Armstrong enjoyed many types of music, from the most earthy blues to the syrupy sweet arrangements of Guy Lombardo, to Latin American folksongs, to classical symphonies and opera. Armstrong incorporated influences from all these sources into his performances, sometimes to the bewilderment of fans who wanted Armstrong to stay in convenient narrow categories. Armstrong was inducted into Rock and Roll Hall of Fame as an early influence. Some of his solos from the 1950s, such as the hard rocking version of "Saint Louis Blues" from the WC Handy album, show that the influence went in both directions.

Armstrong's Legacy

The influence of Armstrong on the development of jazz is virtually immeasurable, but his irrepressible personality both as a performer, and later in his career as a public figure, was so strong that to some it overshadowed his contributions as a musician and singer.

As a virtuoso trumpet player, Armstrong had a unique tone and an extraordinary talent for melodic improvisation. Through his playing, the trumpet emerged as a solo instrument in jazz. He was a masterful accompanist and ensemble player in addition to his extraordinary skills as a soloist. With his innovations, he raised the bar musically for all who came after him.

Armstrong is considered to have essentially invented jazz singing. He had a distinct, gravelly voice, which he deployed with great dexterity as an improviser, bending the lyrics and melody of a song for expressive purposes. He was also greatly skilled at scat singing, or wordless vocalizing. Before Armstrong, singers simply sang the song; after him, they were free to put their own stamp on it.

Armstrong appeared in more than a dozen Hollywood films, though few of particular note, usually playing a band leader or musician. He was the first African American to host a nationally broadcast radio show in the 1930s.

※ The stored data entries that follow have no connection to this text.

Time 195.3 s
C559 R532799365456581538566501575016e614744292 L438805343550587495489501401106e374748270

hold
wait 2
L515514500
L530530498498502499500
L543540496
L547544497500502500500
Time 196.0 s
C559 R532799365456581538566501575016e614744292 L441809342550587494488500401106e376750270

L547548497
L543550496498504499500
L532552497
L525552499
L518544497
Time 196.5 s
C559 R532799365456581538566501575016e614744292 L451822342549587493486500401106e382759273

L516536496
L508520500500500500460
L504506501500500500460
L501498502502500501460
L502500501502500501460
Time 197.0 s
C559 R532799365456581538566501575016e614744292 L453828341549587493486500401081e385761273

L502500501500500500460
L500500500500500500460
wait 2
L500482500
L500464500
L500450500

He also made assorted television appearances, especially in the 1950s and 1960s, including appearances on The Tonight Show with Johnny Carson.

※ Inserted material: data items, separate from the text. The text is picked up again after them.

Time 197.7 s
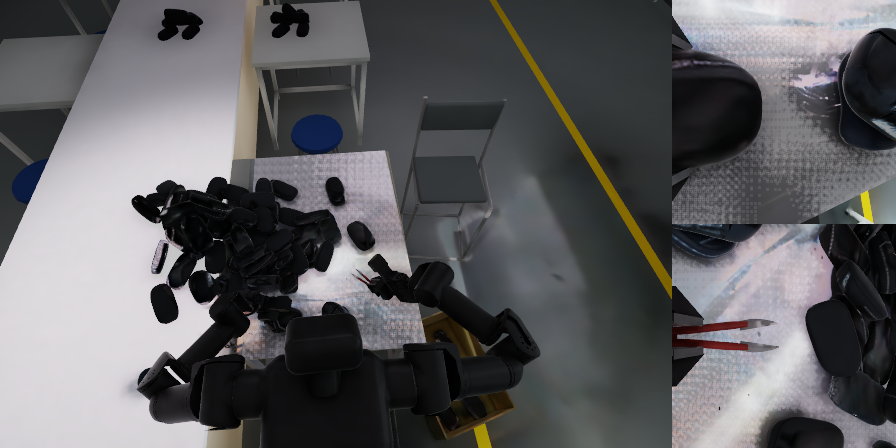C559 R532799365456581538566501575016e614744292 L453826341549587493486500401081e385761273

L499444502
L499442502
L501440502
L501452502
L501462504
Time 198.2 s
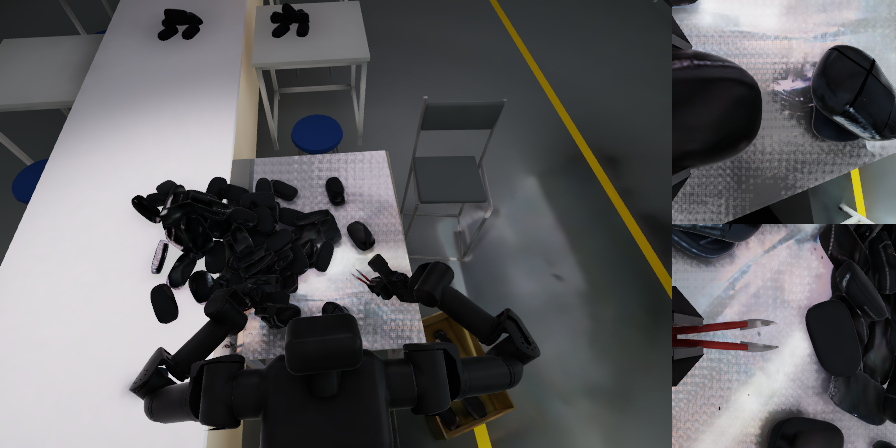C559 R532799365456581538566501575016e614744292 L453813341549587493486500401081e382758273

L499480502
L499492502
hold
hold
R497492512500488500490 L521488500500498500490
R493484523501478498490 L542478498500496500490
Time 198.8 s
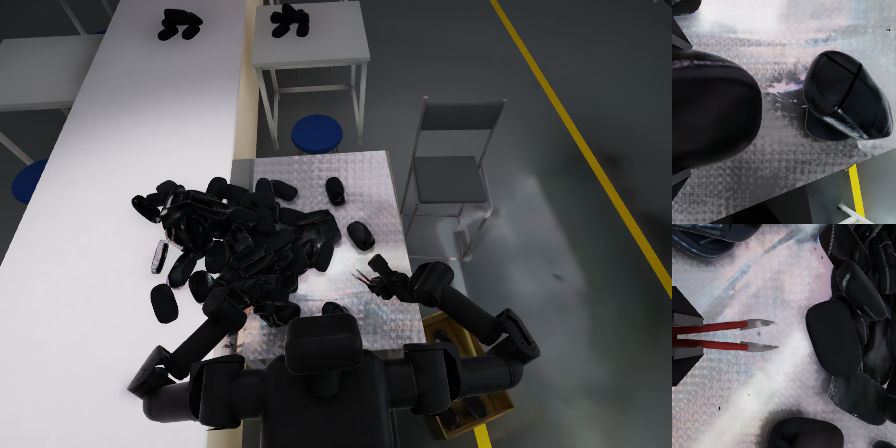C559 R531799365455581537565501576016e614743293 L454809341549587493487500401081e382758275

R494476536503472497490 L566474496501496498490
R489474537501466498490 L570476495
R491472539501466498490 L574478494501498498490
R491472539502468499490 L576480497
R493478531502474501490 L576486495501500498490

Many of Armstrong's recordings remain popular, and decades after his death a larger number of his recordings, from all years of his career, are in print than at any time in his life. His 1923 recordings with Joe King Oliver amd his Creole Jazz Band continue to be listened to as documents of ensemble style New Orleans jazz. All too often, however, Armstrong recorded with stiff, standard orchestras leaving only his sublime trumpet playing as of interest. "Melancholy Blues," performed by Armstrong and his Hot Seven was included on the Voyager Golden Record sent into outer space to represent one of the greatest achievements of humanity.

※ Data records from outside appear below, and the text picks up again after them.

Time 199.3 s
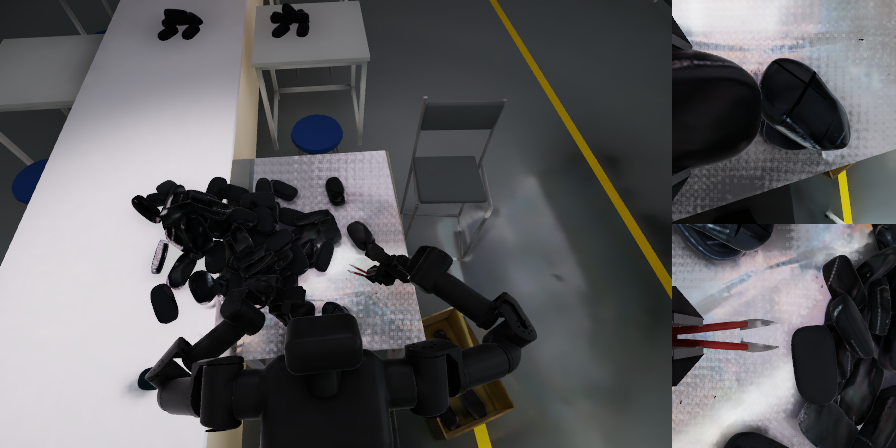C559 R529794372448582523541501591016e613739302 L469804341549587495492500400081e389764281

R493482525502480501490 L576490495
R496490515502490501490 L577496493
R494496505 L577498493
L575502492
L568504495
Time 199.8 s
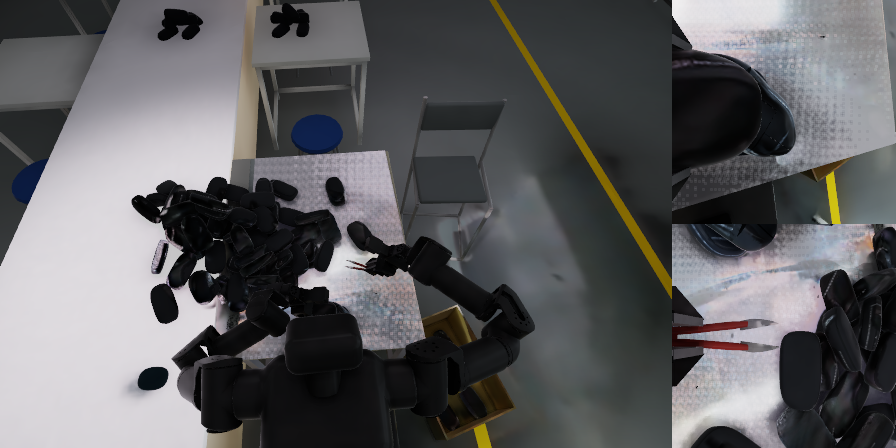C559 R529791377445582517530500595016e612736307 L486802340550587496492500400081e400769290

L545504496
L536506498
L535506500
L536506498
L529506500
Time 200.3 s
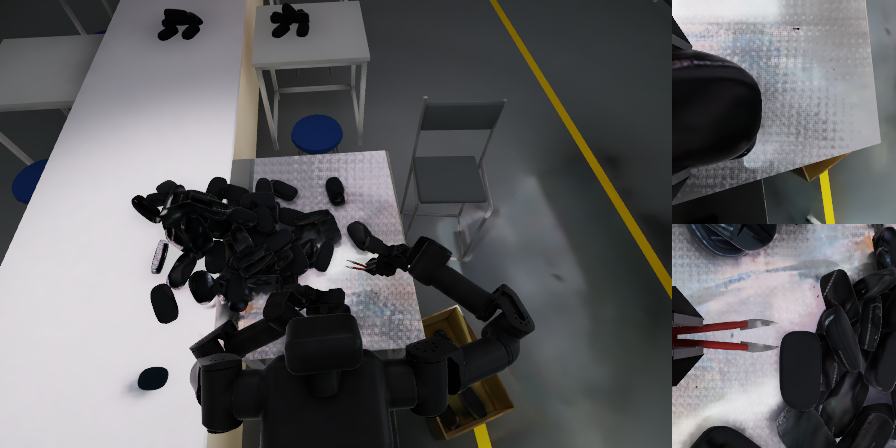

Armstrong set up a non-profit foundation for educating disadvantaged children in music, and deeded his house and substantial archives of writings, books, recordings, and memorabilia to go to Queens College, New York after the deaths of he and his wife Lucille. The Louis Armstrong archives have been available to music researchers, and his home in Corona, Queens opened to the public as a museum on 15 October, 2003

Quotations

Sound Sample

Bibliography

External links


1 Armstrong said he wasn't sure exactly when he was born, but celebrated his birthday on July 4. He usually gave the year as 1900 when speaking in public (although he used 1901 on his Social Security and other papers filed with the government). Using Roman Catholic church documents from when his grandmother took him to be baptised, New Orleans music researcher Tad Jones established his birthday was August 4, 1901. With various other collaborative evidence, this date is now accepted by Armstrong scholars.